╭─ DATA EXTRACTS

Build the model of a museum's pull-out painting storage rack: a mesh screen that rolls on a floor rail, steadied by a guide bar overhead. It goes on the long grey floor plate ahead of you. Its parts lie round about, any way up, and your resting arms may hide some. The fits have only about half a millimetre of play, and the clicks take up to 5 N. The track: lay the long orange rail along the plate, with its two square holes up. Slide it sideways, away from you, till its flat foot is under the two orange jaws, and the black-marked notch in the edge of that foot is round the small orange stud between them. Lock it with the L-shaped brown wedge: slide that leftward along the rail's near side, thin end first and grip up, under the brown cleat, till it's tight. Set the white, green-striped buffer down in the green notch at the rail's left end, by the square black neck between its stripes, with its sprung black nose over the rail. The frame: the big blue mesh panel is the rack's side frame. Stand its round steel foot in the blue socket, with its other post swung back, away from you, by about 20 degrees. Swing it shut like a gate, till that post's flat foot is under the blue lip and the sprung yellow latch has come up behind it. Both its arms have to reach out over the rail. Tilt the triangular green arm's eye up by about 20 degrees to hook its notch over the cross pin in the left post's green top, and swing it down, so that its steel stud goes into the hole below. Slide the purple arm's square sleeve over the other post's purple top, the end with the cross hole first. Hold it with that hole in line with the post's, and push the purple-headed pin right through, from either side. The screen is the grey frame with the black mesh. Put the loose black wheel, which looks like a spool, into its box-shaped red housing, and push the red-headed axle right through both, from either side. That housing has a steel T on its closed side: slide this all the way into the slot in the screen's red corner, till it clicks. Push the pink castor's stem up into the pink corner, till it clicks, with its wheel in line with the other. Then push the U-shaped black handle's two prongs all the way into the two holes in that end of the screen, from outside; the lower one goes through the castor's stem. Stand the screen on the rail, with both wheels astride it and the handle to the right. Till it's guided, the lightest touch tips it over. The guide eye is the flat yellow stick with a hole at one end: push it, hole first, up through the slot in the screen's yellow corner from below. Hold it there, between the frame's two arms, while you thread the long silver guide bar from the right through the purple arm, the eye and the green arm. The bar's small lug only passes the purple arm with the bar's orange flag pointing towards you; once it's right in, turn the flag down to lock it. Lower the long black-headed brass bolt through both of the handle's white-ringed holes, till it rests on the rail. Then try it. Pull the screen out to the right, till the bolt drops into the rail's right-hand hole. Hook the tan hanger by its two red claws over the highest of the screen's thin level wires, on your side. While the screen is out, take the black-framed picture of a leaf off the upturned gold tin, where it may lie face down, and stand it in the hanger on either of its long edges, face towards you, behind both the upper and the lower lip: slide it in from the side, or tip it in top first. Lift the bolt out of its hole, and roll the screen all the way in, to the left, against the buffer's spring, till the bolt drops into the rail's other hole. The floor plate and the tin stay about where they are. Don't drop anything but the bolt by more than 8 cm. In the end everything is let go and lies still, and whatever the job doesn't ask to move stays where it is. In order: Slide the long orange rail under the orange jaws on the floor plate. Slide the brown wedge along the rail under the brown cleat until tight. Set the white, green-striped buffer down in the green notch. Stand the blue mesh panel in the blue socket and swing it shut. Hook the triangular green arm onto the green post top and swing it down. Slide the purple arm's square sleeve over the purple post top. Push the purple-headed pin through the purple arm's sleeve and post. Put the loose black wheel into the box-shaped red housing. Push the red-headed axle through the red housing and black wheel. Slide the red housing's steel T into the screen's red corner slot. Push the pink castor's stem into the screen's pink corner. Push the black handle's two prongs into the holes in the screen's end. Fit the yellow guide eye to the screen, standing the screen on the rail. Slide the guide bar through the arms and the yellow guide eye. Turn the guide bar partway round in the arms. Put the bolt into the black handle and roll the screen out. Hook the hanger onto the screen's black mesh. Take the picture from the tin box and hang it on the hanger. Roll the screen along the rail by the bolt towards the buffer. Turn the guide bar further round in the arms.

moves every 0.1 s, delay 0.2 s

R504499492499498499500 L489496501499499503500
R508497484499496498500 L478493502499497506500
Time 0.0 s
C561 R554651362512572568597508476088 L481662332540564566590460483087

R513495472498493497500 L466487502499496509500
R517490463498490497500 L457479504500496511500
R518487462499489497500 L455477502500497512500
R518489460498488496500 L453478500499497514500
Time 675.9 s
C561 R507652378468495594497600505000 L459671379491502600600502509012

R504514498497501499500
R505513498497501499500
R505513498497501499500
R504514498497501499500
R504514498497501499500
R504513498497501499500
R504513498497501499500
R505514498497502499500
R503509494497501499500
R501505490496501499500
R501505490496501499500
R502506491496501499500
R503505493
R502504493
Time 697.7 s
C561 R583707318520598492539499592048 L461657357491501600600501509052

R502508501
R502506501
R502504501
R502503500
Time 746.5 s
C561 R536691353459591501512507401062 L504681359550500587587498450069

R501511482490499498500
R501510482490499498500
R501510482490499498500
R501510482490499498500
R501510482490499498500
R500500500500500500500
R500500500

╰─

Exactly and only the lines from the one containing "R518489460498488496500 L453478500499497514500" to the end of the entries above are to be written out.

R518489460498488496500 L453478500499497514500
Time 675.9 s
C561 R507652378468495594497600505000 L459671379491502600600502509012

R504514498497501499500
R505513498497501499500
R505513498497501499500
R504514498497501499500
R504514498497501499500
R504513498497501499500
R504513498497501499500
R505514498497502499500
R503509494497501499500
R501505490496501499500
R501505490496501499500
R502506491496501499500
R503505493
R502504493
Time 697.7 s
C561 R583707318520598492539499592048 L461657357491501600600501509052

R502508501
R502506501
R502504501
R502503500
Time 746.5 s
C561 R536691353459591501512507401062 L504681359550500587587498450069

R501511482490499498500
R501510482490499498500
R501510482490499498500
R501510482490499498500
R501510482490499498500
R500500500500500500500
R500500500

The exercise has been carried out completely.